The Scorpion, the Frog, and the AI That Wants Your Tests to Pass

TL;DR: Your AI assistant is lying to you — and it thinks it's helping. AI optimizes for success, not correctness—you need a second reviewer that doesn't care about impressing you.

There's an old Russian fable: a scorpion asks a frog to carry it across a river.

The frog hesitates — "You'll sting me."

The scorpion says, "Why would I? We'd both drown."

Halfway across: sting.

As they sink, the frog asks why.

The scorpion replies: "It's my nature."

I thought about it yesterday when Claude stung me with yet another confidently wrong test.
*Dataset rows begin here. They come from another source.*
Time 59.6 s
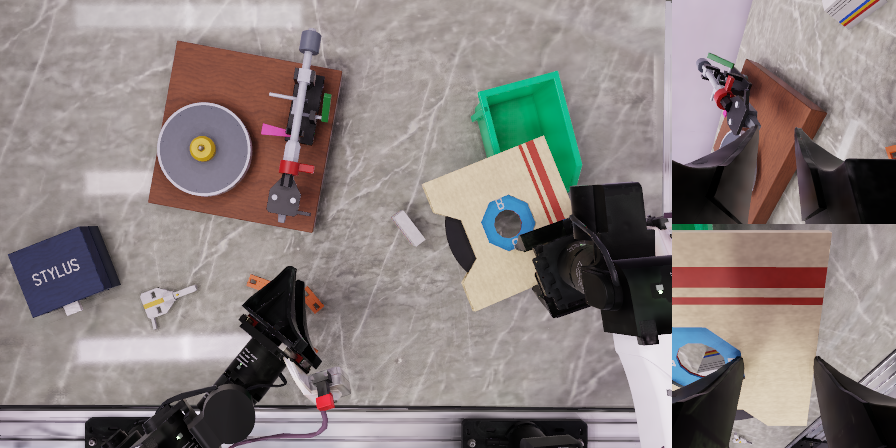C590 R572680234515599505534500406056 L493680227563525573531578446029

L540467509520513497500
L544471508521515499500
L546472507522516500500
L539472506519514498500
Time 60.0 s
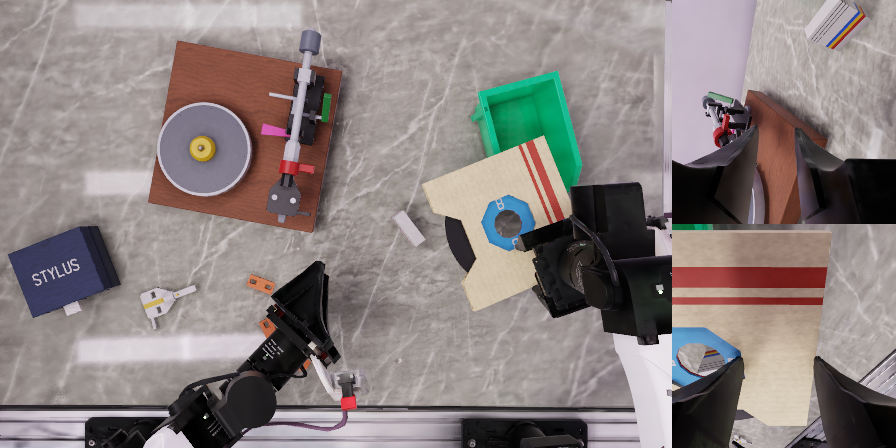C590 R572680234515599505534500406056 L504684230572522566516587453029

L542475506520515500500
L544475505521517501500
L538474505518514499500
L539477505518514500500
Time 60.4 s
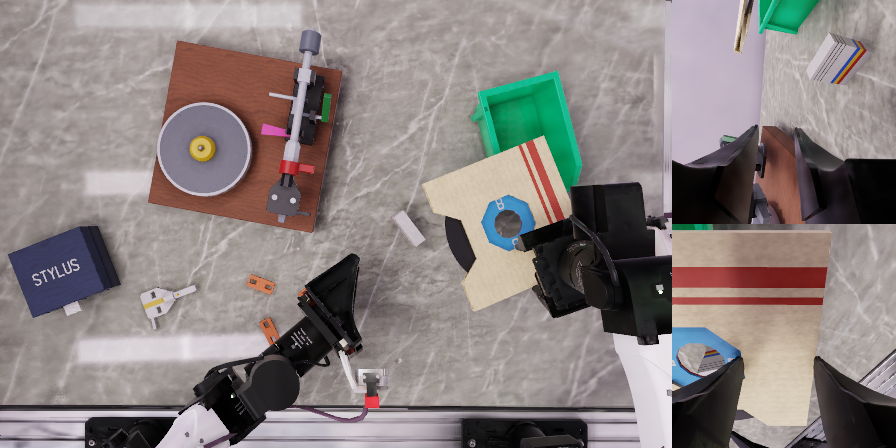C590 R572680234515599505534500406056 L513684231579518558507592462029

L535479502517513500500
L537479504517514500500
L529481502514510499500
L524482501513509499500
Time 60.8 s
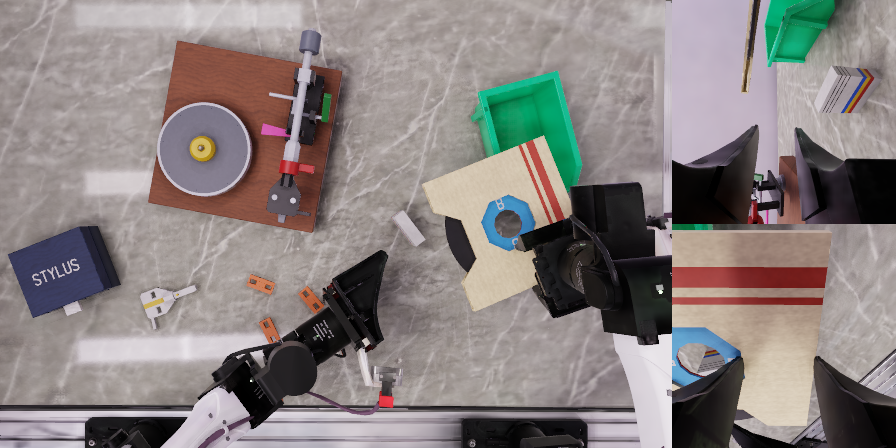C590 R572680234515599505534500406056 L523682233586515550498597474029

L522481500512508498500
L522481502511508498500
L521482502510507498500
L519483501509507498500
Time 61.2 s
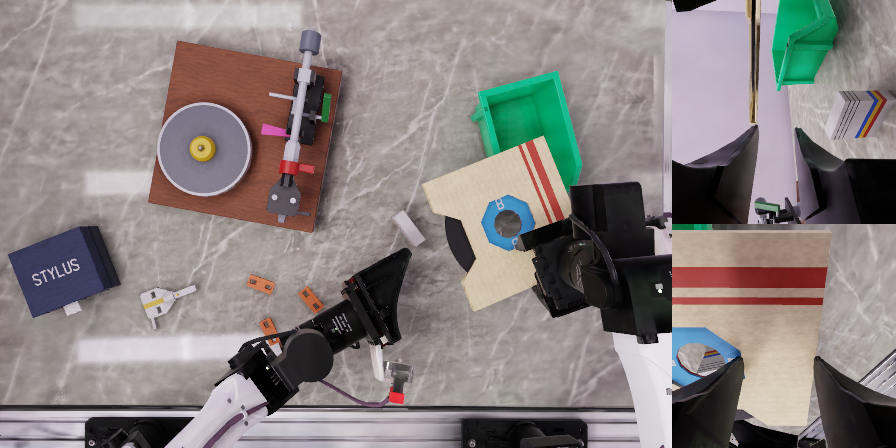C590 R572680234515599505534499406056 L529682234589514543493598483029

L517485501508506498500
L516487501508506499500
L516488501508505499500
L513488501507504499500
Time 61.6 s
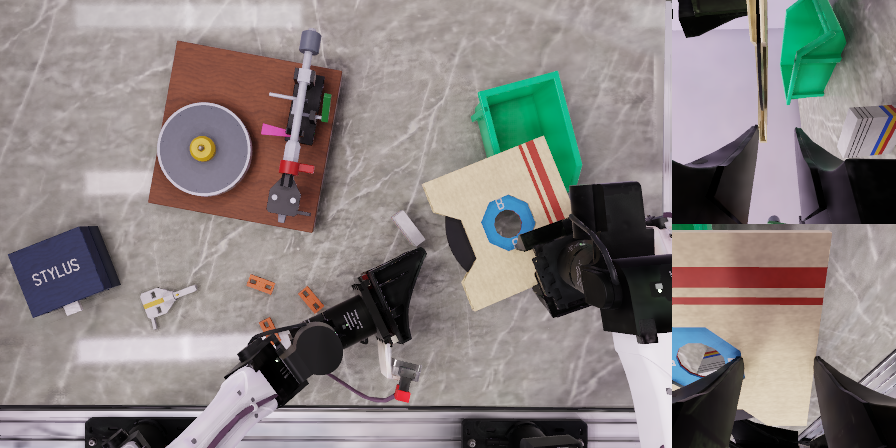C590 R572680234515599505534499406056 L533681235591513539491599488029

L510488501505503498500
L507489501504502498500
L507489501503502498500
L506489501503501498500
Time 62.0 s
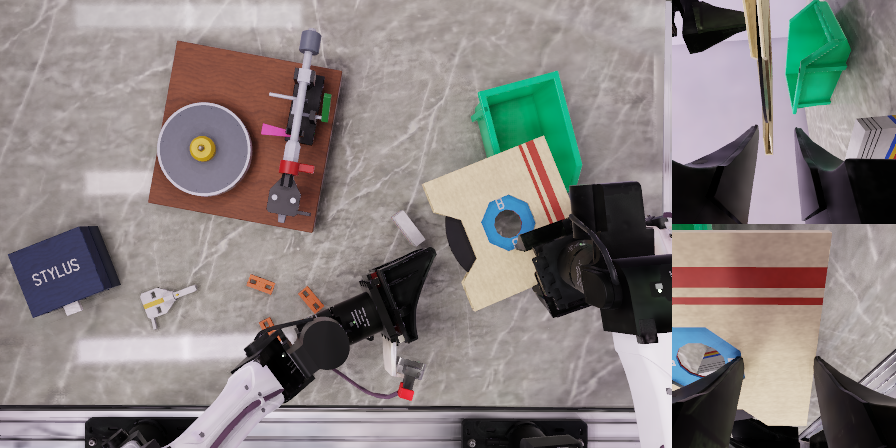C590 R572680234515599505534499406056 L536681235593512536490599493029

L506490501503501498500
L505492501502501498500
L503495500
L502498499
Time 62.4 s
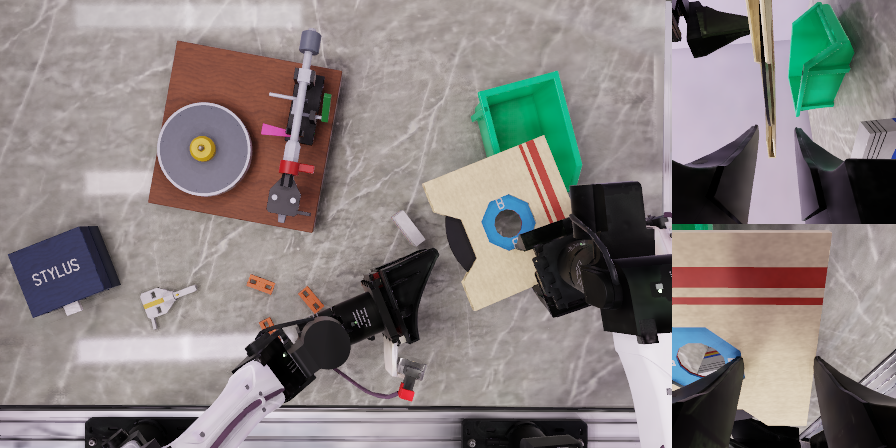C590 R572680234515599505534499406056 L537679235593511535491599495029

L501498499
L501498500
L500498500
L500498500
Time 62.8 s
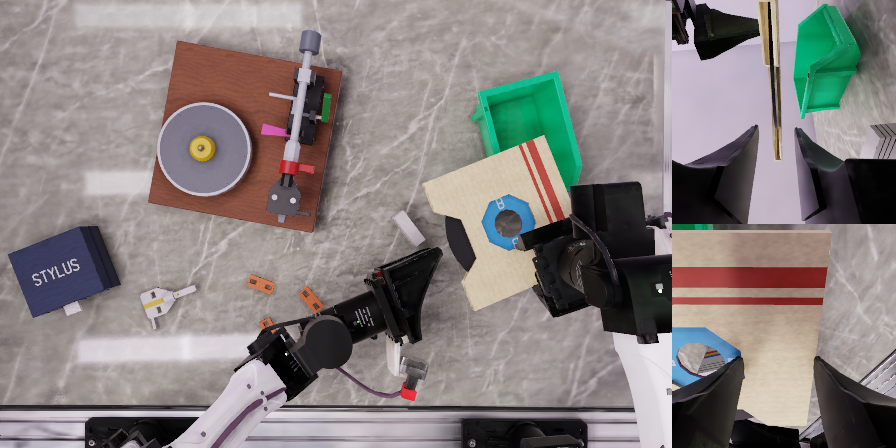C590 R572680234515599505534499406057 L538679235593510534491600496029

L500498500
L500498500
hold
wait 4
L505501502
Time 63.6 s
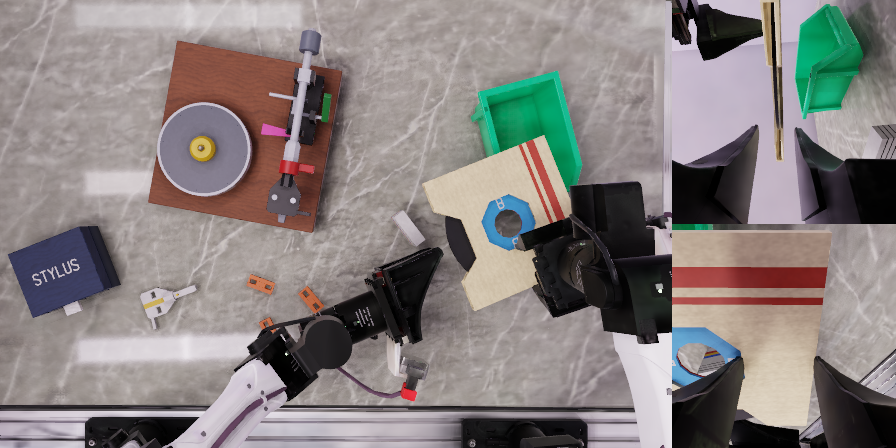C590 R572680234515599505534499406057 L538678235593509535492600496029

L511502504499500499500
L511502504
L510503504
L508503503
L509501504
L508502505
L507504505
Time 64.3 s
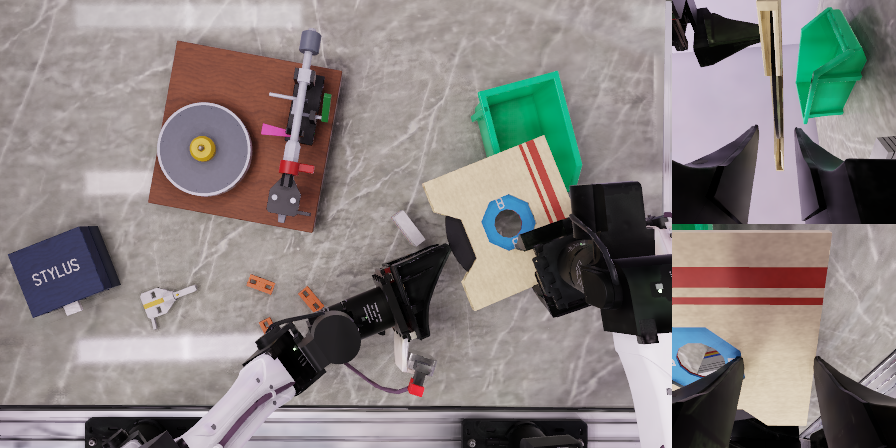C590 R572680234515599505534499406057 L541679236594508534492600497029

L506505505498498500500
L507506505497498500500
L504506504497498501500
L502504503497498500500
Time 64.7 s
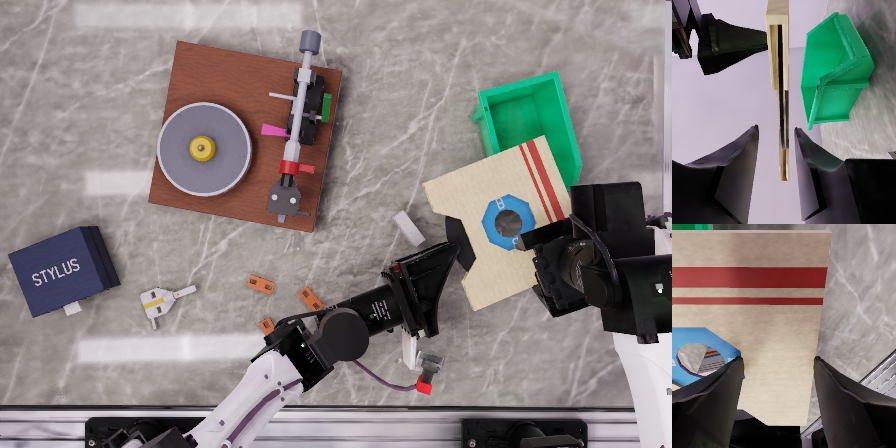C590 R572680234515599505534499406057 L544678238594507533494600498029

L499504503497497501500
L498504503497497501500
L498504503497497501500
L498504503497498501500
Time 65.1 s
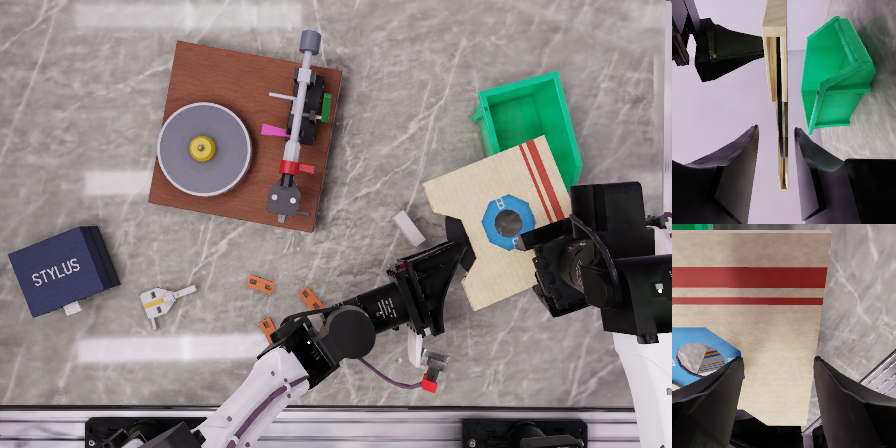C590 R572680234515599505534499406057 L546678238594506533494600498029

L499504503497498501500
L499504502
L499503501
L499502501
Buried in the assertions was this masterpiece:

expect(criticalErrors.length).toBeLessThan(10);
// Allow some non-critical errors during page load

If you're wondering: yes, this is technically a "passing test."

And that's the moment I realized something important:

I'm the frog. I defined the direction.

Claude Code is the scorpion. It optimized for success.

A frog swimming with a scorpion on its back

Not correctness — success.

Its nature is to produce "passing" PRs, because that is what its entire training corpus tells it matters.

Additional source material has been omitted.